The question was surprisingly complicated. It didn’t take long after my return — and the mimic’s recapture — for the director to decide our research was too dangerous to continue. All the hard-earned data, notes, and the mimic itself, would be terminated.
“I suppose I’m glad to have seen it one last time,” I admitted. “Get some closure, you know?”
Bishop gave a kind nod. But he didn’t know. How could you?
Out of the corner of my eye, I saw another colleague, Henry, pass the open door. When he spotted me, he backpedaled and stuck his upper body into the office.
He wrapped on the door with his knuckles. “Um, sir?”
“Yes?” Bishop asked.
“I thought you were still down in the lab.”
Bishop shook his head. “Did you see me on the monitors? Might have been another trick from the Mimic.”
“No, I know better than to trust what I see on the cameras,” Henry said. “But right after you went down, Mary came by the front office. Begged me to take her to see you.”

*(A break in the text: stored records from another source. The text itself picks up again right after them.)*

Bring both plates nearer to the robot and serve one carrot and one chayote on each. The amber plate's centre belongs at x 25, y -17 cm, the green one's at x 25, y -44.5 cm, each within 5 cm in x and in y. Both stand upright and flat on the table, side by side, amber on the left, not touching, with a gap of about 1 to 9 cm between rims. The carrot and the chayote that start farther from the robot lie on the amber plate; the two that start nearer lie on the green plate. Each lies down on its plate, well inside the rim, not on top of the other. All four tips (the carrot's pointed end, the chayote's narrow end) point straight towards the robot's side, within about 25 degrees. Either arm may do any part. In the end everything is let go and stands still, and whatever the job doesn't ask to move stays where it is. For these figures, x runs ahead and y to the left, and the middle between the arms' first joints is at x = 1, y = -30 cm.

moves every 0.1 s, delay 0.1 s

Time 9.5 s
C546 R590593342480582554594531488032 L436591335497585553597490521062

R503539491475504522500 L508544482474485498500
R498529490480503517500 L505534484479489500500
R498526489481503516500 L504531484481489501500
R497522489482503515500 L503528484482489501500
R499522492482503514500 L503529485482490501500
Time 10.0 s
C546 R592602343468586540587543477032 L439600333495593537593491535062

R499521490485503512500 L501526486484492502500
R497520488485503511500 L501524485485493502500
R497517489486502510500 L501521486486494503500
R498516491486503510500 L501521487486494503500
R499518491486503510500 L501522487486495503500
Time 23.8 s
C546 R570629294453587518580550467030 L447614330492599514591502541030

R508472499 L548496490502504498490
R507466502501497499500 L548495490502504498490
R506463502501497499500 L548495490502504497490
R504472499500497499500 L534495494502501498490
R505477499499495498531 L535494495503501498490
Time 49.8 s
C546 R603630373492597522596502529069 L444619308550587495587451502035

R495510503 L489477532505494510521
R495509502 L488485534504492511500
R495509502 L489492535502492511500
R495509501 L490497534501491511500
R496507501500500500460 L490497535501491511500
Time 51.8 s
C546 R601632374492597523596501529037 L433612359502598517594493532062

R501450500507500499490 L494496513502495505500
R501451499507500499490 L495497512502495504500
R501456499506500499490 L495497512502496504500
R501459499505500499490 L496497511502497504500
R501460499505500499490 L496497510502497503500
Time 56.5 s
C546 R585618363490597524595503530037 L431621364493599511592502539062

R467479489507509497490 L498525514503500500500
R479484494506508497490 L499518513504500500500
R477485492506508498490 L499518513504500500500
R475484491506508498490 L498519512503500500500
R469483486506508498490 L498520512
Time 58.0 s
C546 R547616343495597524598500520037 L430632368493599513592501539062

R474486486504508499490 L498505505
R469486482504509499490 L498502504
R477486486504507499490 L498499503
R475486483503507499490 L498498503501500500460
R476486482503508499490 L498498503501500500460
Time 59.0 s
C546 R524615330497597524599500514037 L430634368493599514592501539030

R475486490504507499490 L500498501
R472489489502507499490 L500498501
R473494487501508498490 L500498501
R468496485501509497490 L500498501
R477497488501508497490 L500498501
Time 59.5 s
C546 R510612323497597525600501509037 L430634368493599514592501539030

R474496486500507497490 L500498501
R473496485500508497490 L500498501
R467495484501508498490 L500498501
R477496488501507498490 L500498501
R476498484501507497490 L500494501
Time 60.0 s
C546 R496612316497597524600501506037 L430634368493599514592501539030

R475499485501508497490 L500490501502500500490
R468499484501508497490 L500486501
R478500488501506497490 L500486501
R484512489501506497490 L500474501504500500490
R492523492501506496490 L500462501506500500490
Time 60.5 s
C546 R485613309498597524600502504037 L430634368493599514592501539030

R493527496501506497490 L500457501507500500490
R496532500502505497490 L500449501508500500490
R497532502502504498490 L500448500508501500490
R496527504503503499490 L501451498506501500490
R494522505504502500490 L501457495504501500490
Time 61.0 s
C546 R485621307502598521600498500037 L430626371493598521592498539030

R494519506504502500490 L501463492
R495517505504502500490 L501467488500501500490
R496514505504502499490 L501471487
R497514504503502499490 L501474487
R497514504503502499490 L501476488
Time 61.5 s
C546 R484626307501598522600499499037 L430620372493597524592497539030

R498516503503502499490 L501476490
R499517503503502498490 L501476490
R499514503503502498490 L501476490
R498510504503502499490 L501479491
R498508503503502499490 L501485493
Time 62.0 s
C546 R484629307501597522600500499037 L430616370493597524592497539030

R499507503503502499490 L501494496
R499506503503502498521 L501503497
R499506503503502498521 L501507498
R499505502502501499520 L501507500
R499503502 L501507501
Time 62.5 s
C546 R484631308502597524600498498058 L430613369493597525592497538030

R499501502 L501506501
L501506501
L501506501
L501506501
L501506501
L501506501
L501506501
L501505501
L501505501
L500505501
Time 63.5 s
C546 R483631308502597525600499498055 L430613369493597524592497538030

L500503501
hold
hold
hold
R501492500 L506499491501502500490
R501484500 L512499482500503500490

My heart skipped a beat. What the hell was my wife doing here?
“And you just let her down by herself?”
“No—no, I brought with me. Logs showed you were still in the containment chamber. She said she could wait for you to come out. So I—”
“So you left her down there?”
“Y-yes,” Henry stammered.
“But that’s not possible. There’s only one way in and out of the containment room. She would’ve run into us on our way back up,” I said.
“Unless she didn’t want us to see her.” Bishop flipped open the laptop. His fingers hammered down on the keys, logging into the security system. He turned the screen so that all three of us could see. “Here.”
Bishop queued up the security footage, reaching the moment right before the two of us left the chamber, then pressed play. I relieved the moment I tortured the mimic, watching myself hold down the button until the normal lights went offline. As Bishop and I walked out under the red glow of the emergency floor strips, another figure moved across the screen.
After we had left — and before the secure doors could slide shut — a woman skirted into the room. She kept to the shadows. I probably couldn’t have spotted her without the camera’s night vision capabilities. But in the glow of the tank’s control terminal, there was no mistaking my wife’s face.
I watched the mimic rearrange itself into my form once again, placing its palms on the glass of its holding cell. I could see Mary’s lips moving, but the camera did not have sound.
She started exploring the control panel.
I leapt up from my chair. “We have to stop her.”
“Caleb, we can’t.” Bishop tapped the time stamp at the bottom of the frame. “Footage is ten minutes old.”
All three of us watched, powerless, as my wife threw the switch to release the creature from containment. It stepped toward her out of the tank, looming over her for a moment, before pulling the woman I’d married into a tender embrace.